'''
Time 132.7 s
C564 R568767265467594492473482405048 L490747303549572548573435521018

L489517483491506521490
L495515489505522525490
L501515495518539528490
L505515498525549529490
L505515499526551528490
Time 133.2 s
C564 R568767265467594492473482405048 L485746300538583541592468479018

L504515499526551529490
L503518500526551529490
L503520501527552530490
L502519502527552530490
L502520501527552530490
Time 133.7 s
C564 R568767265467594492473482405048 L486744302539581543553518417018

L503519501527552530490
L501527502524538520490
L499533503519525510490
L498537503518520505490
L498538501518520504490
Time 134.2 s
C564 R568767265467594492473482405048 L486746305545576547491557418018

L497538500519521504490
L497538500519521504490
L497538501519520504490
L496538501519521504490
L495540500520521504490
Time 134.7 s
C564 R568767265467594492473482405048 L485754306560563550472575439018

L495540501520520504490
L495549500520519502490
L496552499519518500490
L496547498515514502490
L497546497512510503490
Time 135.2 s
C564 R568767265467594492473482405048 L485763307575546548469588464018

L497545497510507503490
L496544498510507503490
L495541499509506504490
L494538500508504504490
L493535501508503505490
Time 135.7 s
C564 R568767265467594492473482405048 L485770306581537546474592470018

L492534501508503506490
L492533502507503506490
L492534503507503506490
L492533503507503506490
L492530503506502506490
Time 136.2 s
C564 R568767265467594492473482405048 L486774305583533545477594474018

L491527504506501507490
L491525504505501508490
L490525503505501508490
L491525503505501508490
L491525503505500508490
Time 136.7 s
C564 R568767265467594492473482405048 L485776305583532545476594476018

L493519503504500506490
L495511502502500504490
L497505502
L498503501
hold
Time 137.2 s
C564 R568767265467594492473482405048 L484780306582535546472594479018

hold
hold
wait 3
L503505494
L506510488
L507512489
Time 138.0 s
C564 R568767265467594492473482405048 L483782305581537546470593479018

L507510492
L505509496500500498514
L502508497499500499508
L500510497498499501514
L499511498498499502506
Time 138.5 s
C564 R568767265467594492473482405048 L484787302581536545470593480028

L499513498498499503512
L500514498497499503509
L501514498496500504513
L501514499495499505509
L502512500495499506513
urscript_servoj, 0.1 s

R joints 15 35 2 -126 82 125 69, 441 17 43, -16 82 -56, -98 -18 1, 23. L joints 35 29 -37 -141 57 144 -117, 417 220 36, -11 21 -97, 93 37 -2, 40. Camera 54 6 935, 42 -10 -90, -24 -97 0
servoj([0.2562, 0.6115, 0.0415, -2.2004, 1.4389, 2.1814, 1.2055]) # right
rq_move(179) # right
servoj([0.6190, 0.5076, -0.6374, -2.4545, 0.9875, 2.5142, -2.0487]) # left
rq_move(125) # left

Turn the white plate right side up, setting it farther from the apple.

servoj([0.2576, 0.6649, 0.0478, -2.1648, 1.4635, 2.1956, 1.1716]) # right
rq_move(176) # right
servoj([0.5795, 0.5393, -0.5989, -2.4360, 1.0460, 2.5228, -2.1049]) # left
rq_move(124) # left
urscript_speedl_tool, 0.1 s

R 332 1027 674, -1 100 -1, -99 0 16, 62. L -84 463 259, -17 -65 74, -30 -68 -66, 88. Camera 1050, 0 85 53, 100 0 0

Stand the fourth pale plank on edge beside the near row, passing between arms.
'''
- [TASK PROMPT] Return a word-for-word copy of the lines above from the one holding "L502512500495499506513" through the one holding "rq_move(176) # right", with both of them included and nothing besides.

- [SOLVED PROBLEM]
L502512500495499506513
urscript_servoj, 0.1 s

R joints 15 35 2 -126 82 125 69, 441 17 43, -16 82 -56, -98 -18 1, 23. L joints 35 29 -37 -141 57 144 -117, 417 220 36, -11 21 -97, 93 37 -2, 40. Camera 54 6 935, 42 -10 -90, -24 -97 0
servoj([0.2562, 0.6115, 0.0415, -2.2004, 1.4389, 2.1814, 1.2055]) # right
rq_move(179) # right
servoj([0.6190, 0.5076, -0.6374, -2.4545, 0.9875, 2.5142, -2.0487]) # left
rq_move(125) # left

Turn the white plate right side up, setting it farther from the apple.

servoj([0.2576, 0.6649, 0.0478, -2.1648, 1.4635, 2.1956, 1.1716]) # right
rq_move(176) # right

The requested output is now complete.